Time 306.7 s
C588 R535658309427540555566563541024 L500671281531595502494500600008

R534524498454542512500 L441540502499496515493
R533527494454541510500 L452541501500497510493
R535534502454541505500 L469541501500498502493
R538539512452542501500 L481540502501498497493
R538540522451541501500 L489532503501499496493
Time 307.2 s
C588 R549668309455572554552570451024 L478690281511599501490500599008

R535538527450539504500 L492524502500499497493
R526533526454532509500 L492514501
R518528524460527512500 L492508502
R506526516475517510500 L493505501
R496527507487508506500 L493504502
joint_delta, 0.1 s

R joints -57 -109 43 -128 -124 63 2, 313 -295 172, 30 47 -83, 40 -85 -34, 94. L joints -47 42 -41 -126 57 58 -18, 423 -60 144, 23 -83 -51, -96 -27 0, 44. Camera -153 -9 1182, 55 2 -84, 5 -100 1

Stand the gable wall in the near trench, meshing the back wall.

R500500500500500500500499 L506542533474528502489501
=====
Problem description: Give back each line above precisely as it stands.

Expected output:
Time 306.7 s
C588 R535658309427540555566563541024 L500671281531595502494500600008

R534524498454542512500 L441540502499496515493
R533527494454541510500 L452541501500497510493
R535534502454541505500 L469541501500498502493
R538539512452542501500 L481540502501498497493
R538540522451541501500 L489532503501499496493
Time 307.2 s
C588 R549668309455572554552570451024 L478690281511599501490500599008

R535538527450539504500 L492524502500499497493
R526533526454532509500 L492514501
R518528524460527512500 L492508502
R506526516475517510500 L493505501
R496527507487508506500 L493504502
joint_delta, 0.1 s

R joints -57 -109 43 -128 -124 63 2, 313 -295 172, 30 47 -83, 40 -85 -34, 94. L joints -47 42 -41 -126 57 58 -18, 423 -60 144, 23 -83 -51, -96 -27 0, 44. Camera -153 -9 1182, 55 2 -84, 5 -100 1

Stand the gable wall in the near trench, meshing the back wall.

R500500500500500500500499 L506542533474528502489501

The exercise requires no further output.